Среди этого разговора о крымских впечатлениях и о пещере «тысячи голов» — мы шли узкой дорожкой меж двух виноградников.
— А вот, постойте, — сказал мне мой спутник, — я вам покажу, кстати, одного местного жителя… Эй, дед Емельян!
Никто не отозвался. Он открыл деревянную калитку, вделанную в ограду из дикого камня, и мы вошли в виноградник.
Навстречу нам раздался хриплый лай собаки… Собака, видимо, была очень старая. Она даже не лаяла, а как-то взвизгивала и хрипела, поднимая голову кверху и затрудняясь встать на ноги. Лежала она у плохонького сарая, кое-как сооруженного из камней, старых кривых бревен и ветвей и прикрытого сухими лозами. Дверь сарая была открыта, и в нее зияла густая прохладная тьма, какая бывает в знойные дни в помещениях с толстыми стенами и без окон… Кругом рядами расстилался виноградник с созревающими гроздями…
По-видимому, кроме собаки, здесь никого не было, по крайней мере никто не отозвался на оклик моего спутника. Однако когда мы подошли к широким дверям или, вернее, к входному отверстию сарая, то заметили, что там было живое существо: в темном углу робко притаилась молодая татарка.
Около нее стоял горшок, завязанный белым платком, несколько баклажан и несколько кочней кукурузы. По-видимому, девушка принесла деду ужин. В сарае было неприветливо и пусто. Пахло сыростью и дымом от холодного очага, сложенного из диких камней. На двух досках, служивших, очевидно, лежанкой, был кинут пучок соломы и какое-то тряпье в изголовье.
— А, это ты, Биби! — приветливо сказал мой спутник, разглядев в полутьме свою соседку из Биюк-Лам-бата. — А где же дед?
— По воду пошла, — ответила девушка, все еще недоверчиво сверкая глазами в мою сторону. И потом, как будто успокоившись, прибавила, смеясь — Долго ходит: один час ходит, один ведро несет…
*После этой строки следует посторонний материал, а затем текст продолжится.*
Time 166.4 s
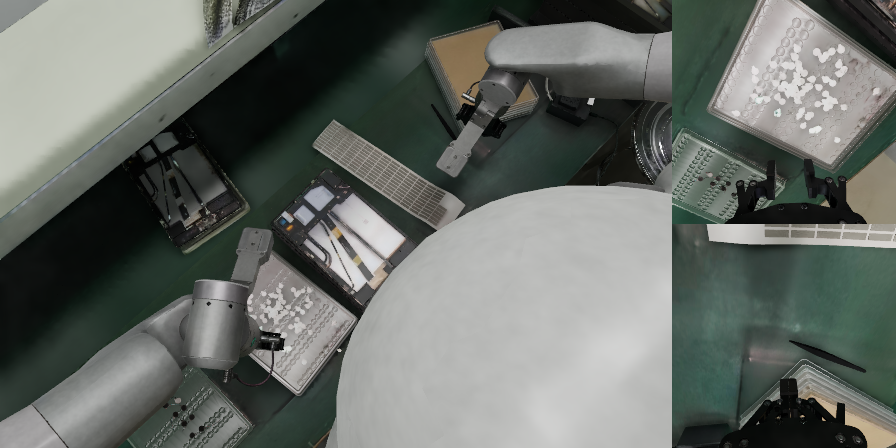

Собака опять залаяла как-то особенно, с перерывами и хрипом, повернув голову к тропинке, горбом спускавшейся книзу. Над ее обрезом показалась голова и плечи старого человека, который тихо поднимался в гору. Голова у него была красивая, круглая, густые кудрявые волосы были не седые, а какие-то серые, и завитки кудрей были точно присыпаны пылью. Тот же оттенок какой-то тусклости лежал на сильно загорелом лице, на толстых бровях, даже на зрачках глаз, глядевших прямо, ровно и безучастно. Плечи были широкие, сложение очень крепкое. Но во всех движениях сквозило что-то особенное. Не усталость, не болезненное старческое одряхление, а какая-то равнодушная медлительность. Казалось, этому человеку было совершенно безразлично, какое именно место в природе занимать в данное время. И теперь, поднявшись на ровную дорожку, он поставил ведро и совершенно равнодушно смотрел перед собой: на нас, на сарай, на виноградник, на белую тучу, тихо клубившуюся над обрезом горы, на свою собаку… Старый пес тявкнул ему навстречу с жалобным выражением, как будто спрашивая: «Видишь?» Старик посмотрел в его сторону, как бы отвечая: «Вижу… ну что ж из этого». И вновь поднял ведро.